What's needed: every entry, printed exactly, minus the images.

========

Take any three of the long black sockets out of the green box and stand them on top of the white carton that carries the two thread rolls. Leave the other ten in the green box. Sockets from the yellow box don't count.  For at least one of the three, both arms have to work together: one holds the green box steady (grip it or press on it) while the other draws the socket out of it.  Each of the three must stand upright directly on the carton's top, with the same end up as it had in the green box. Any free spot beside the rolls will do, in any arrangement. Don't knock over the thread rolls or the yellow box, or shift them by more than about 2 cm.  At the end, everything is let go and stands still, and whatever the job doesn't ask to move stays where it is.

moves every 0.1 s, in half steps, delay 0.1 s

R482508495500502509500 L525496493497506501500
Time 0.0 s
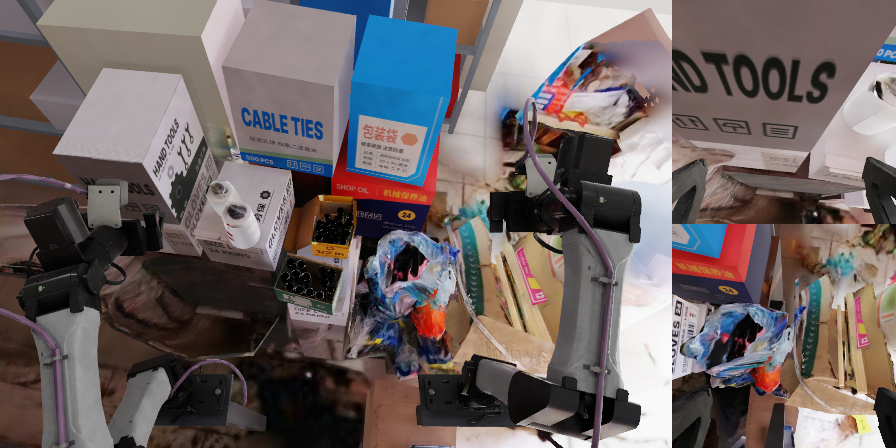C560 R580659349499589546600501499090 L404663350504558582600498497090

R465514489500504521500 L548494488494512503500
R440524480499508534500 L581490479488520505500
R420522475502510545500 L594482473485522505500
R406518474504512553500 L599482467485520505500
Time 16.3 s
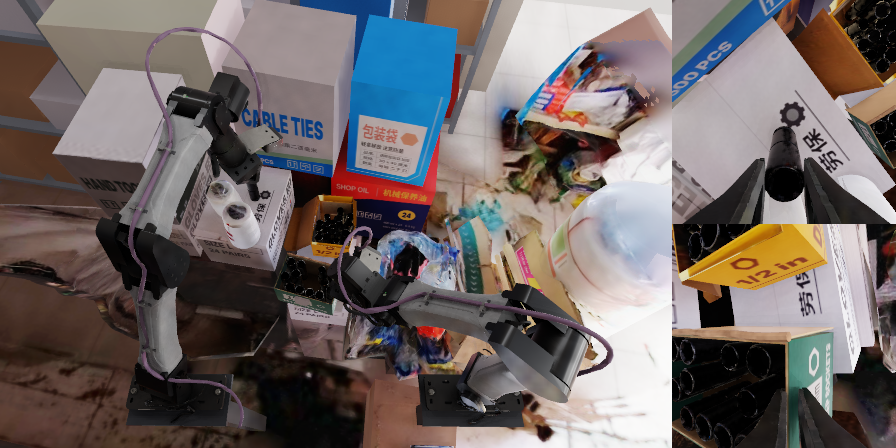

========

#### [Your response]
Take any three of the long black sockets out of the green box and stand them on top of the white carton that carries the two thread rolls. Leave the other ten in the green box. Sockets from the yellow box don't count.  For at least one of the three, both arms have to work together: one holds the green box steady (grip it or press on it) while the other draws the socket out of it.  Each of the three must stand upright directly on the carton's top, with the same end up as it had in the green box. Any free spot beside the rolls will do, in any arrangement. Don't knock over the thread rolls or the yellow box, or shift them by more than about 2 cm.  At the end, everything is let go and stands still, and whatever the job doesn't ask to move stays where it is.

moves every 0.1 s, in half steps, delay 0.1 s

R482508495500502509500 L525496493497506501500
Time 0.0 s
C560 R580659349499589546600501499090 L404663350504558582600498497090

R465514489500504521500 L548494488494512503500
R440524480499508534500 L581490479488520505500
R420522475502510545500 L594482473485522505500
R406518474504512553500 L599482467485520505500
Time 16.3 s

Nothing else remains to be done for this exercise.